1) No change in the initial stretch(up to NH-209)
2) From that point go for the shortest possible alignment to reach
Mettupalayam.
3) Toll plazas at Sulur and Mettupalayam.

This model will have the following impact on various facets of project
implementation.
a) Reduces the road length by 13 km from 54 km to 41 km.
b) No need for 2 ROBs
c) Reduces land acquisition by 105 cares
d) Avoids acquisition in developed areas –costly and structures.
e) Toll revenue to fall by 40%
The above changes will have cost savings for both the concessionaire and
the concessioning authority.

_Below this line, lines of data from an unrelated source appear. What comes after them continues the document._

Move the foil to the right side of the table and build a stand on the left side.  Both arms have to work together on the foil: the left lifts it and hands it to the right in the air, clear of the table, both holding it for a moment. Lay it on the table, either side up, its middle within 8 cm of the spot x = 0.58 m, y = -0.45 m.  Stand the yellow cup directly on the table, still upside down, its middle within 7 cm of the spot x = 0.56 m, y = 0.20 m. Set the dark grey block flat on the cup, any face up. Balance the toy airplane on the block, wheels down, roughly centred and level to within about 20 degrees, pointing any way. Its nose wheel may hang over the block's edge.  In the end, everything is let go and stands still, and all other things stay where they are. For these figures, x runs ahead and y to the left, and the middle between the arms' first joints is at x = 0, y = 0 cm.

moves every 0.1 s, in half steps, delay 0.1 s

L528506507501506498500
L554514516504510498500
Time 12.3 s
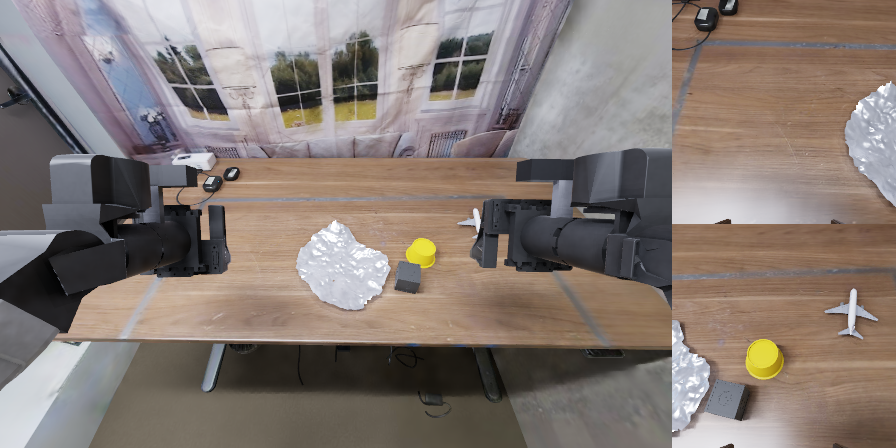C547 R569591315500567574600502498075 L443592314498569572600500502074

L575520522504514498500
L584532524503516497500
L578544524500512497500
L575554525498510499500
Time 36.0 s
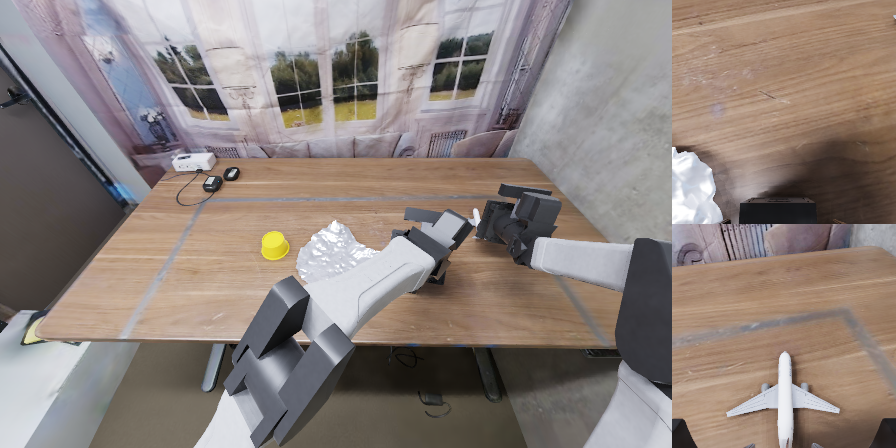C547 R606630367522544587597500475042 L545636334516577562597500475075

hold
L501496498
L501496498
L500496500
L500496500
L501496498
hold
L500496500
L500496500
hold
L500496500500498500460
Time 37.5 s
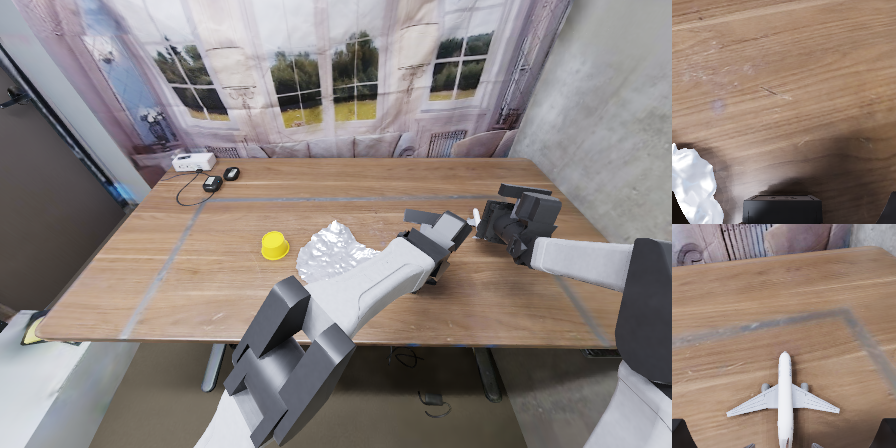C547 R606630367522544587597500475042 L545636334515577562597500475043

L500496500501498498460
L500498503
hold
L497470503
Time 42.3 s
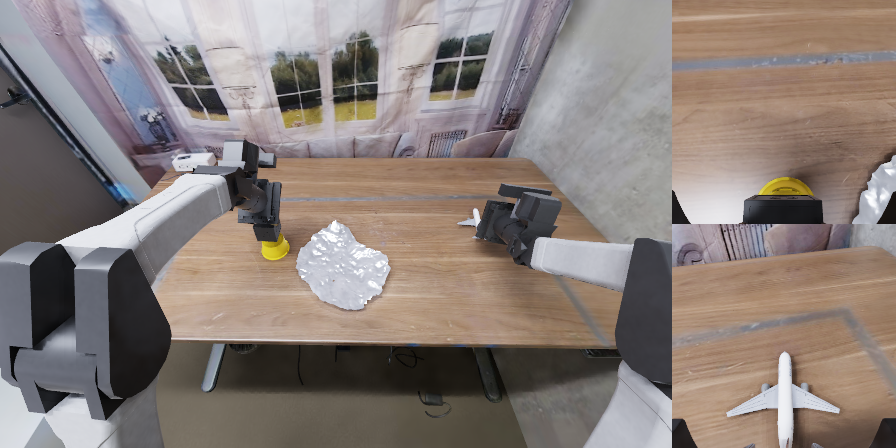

The implications are given below.

Impact on work cost: ( for the concessionaire)

i) Reduction in road length : 13 km

Per Km cost for road : Rs. 8 Cr.

Reduction in road cost : Rs. 104 Cr

ii) Reduction in cost of 2 ROBs : Rs. 30 Cr.

TOTAL : Rs. 134 Cr.

Impact on acquisition cost: ( for the concessioning authority )

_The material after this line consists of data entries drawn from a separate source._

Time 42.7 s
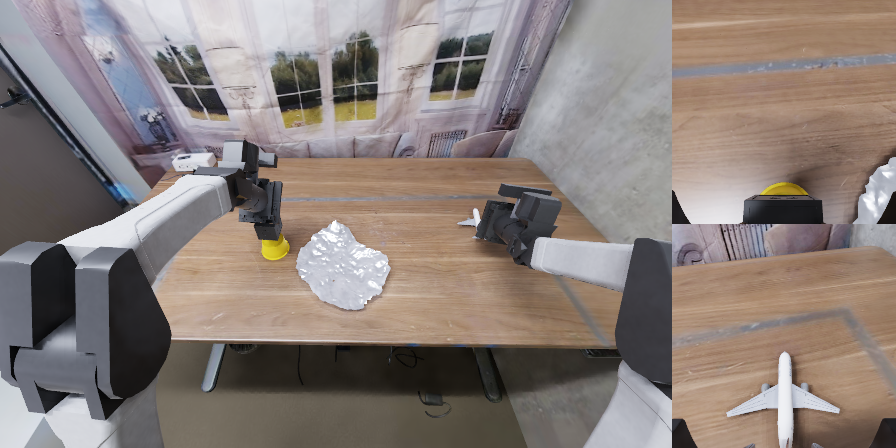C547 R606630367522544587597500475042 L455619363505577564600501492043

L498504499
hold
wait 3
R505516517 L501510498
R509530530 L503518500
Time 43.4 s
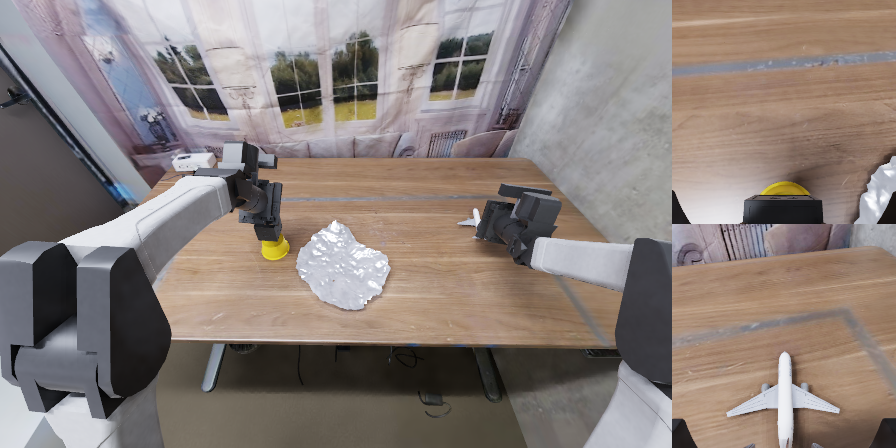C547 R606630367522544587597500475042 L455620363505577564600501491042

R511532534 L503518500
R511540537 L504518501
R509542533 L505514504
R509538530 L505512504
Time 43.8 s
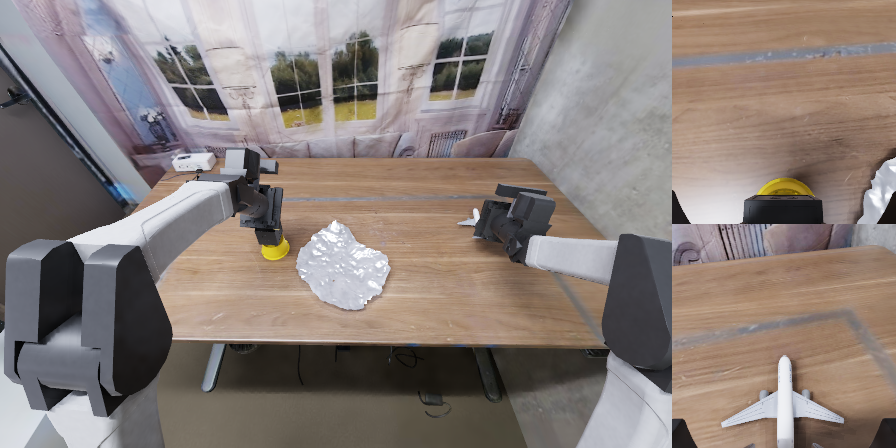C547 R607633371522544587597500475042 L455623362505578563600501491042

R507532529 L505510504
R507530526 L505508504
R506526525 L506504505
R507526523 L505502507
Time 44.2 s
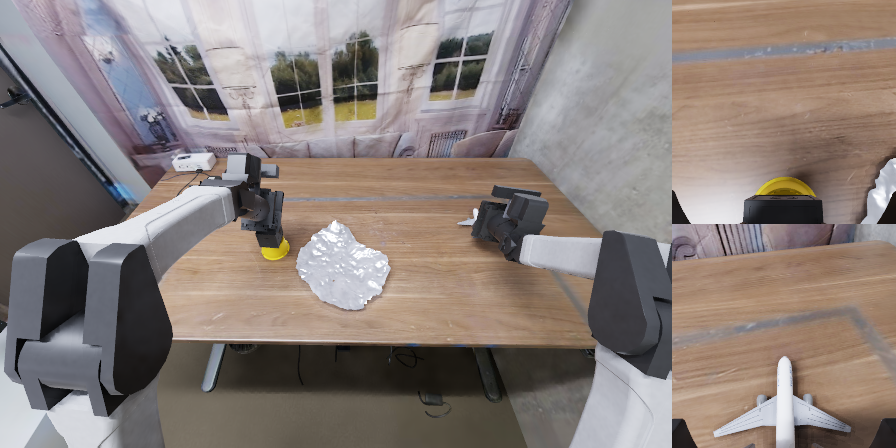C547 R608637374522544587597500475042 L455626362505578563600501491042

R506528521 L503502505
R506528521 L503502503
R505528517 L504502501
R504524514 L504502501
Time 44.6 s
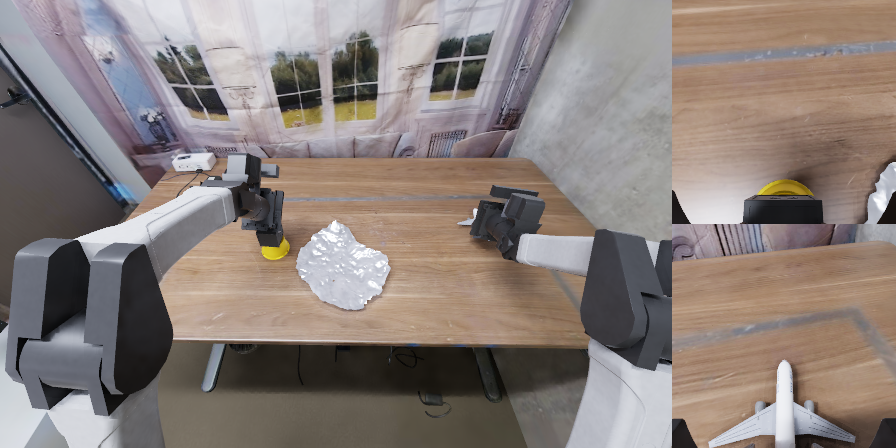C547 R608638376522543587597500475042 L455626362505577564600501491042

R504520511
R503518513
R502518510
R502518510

i) Reduction in road length : 13 km

Usage of existing road : 6 km

Per km acquisition needed : 25 acres (6 Hectares)

Approximate cost per acre : Rs. 80 Lakhs.

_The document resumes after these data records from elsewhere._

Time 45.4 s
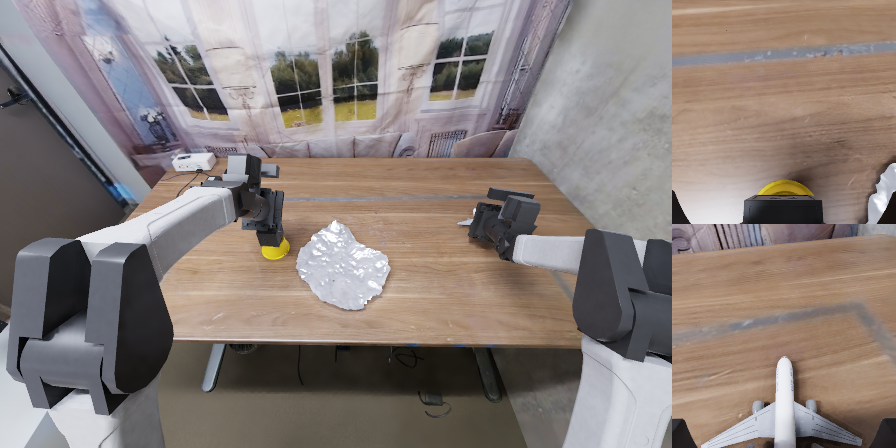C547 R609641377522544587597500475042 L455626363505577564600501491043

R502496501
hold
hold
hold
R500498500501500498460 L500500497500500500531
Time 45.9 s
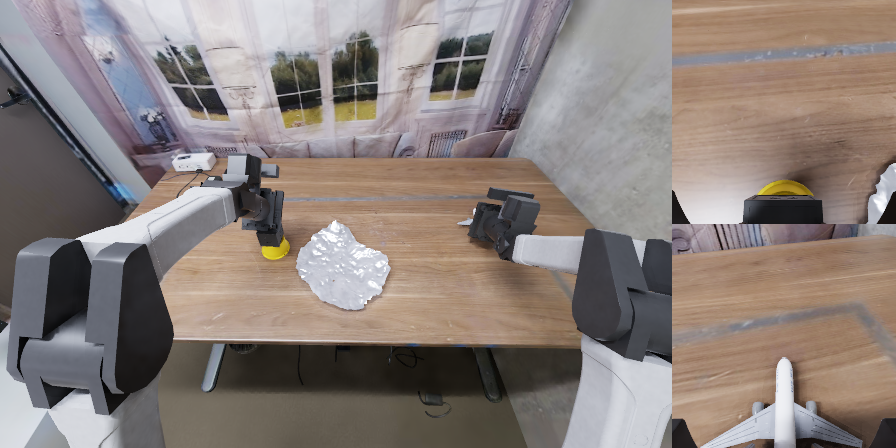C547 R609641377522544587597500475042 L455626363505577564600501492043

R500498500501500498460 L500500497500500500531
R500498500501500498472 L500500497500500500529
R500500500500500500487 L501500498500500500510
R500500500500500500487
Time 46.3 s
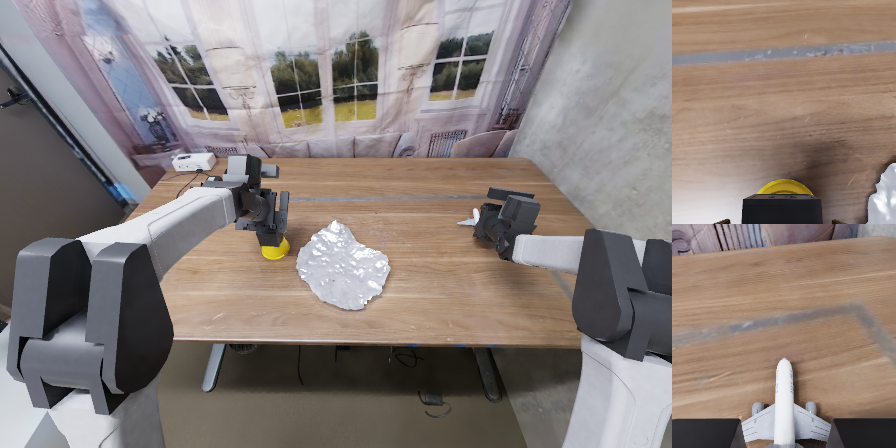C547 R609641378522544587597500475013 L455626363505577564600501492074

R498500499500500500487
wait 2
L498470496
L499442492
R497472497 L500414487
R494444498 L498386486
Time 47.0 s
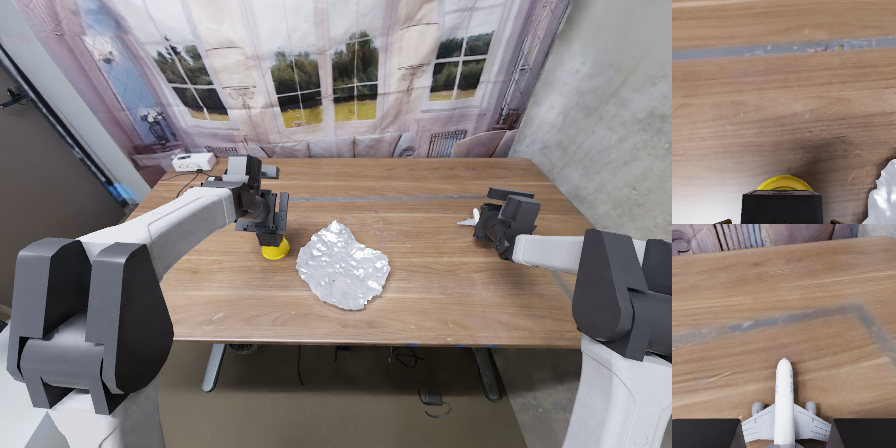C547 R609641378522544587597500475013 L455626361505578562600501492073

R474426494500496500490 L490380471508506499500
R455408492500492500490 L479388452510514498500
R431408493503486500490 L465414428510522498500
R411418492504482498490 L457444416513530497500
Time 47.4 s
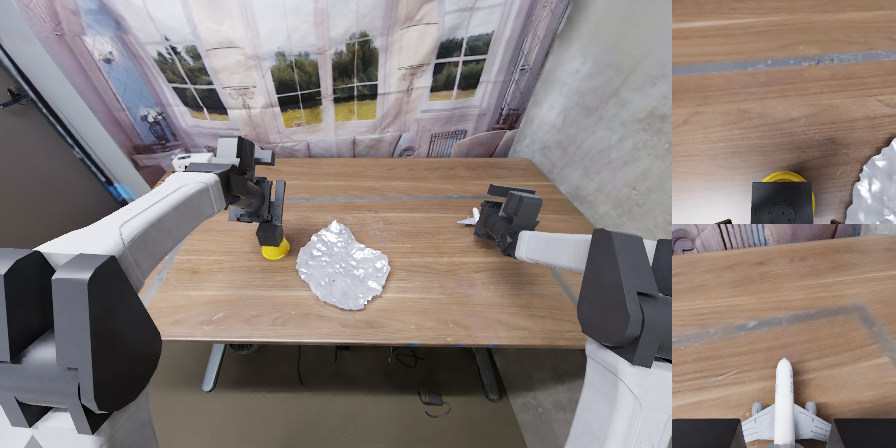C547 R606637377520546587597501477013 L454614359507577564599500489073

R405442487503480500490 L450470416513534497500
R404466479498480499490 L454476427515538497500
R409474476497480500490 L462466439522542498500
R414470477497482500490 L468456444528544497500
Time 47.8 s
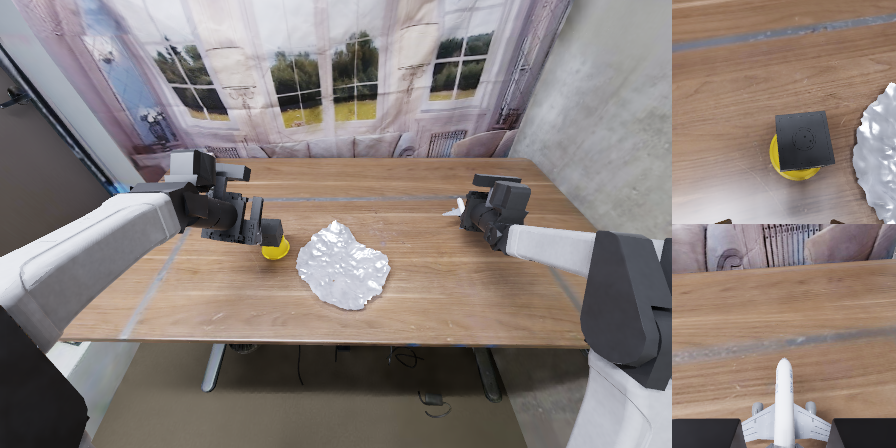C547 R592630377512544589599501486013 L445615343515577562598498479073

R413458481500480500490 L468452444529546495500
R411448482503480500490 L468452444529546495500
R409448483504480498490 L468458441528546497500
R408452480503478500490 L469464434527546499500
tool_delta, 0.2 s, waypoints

Reduction in acquisition cost : (13-6) x 15 x 0.8
= Rs. 84 Cr.

ii) Total area to be acquired : 776 acres

Approx. area acquired along


existing NH-67 (costly land) = = 310 acres.
40% of 776 acres
Savings due to substitution in = 310 x 0.5 = Rs. 155
alternative alignment (assuming Cr.
new remote lands are 50% of
average cost)

Thus it would be clear that the alternative model suggested will result in cost
saving of Rs 134 crores for the developer and Rs 239 crores for the NHAI.

The lower upfront capital investment will compensate for the lower toll revenues
since the toll is levied on lower traffic volume. If this trade off is still adversarial
for the viability, this can be addressed by a higher VGF transferred from the
saving due to lower acquisition costs. In the field the lower acquisition will reduce
objections and facilitate speedy implementation of project. The lower toll and
lesser travel distance / time will be in permanent public interest.

The analysis of the suggested alternative is as follows:

a) The upfront capital cost reduced by 25%, VGF increased by 33% and toll
revenues reduced by 40%. The other benefits (time & fuel saving) could not be
exactly quantified and factored in, as the exact data was not available.
b) After incorporating the variations, the revised FIRR comes to 10.9% and EIRR
is 27.9%. Although FIRR may fall short of the desired level, our opinion is that
when all the factors are fully factored in, the project would be viable
POINTS TO PONDER
1) Economic output of saved land by reduced land acquisition &
development in new areas in the new alignment could not be factored
given the limitations of the framework.
2) The savings for NHAI is substantially higher than additional VGF and
the gap is left out of evaluation since the analysis is only on the viability
of the project considering the base work costs and the benefits. The cost
to the concessioning authority is not included in the overall analysis and
hence theoretically a solution with a low cost to developer and high cost
to NHAI would be termed viable while the vice versa would be termed
unviable.

Recommendations:
Our recommendation is to implement the project as per the revised alignment,
relocation of the toll plaza and increased VGF. Even if financially unviable,
considering the higher economic benefits, even the annuity option from NHAI can
be considered as the last resort option.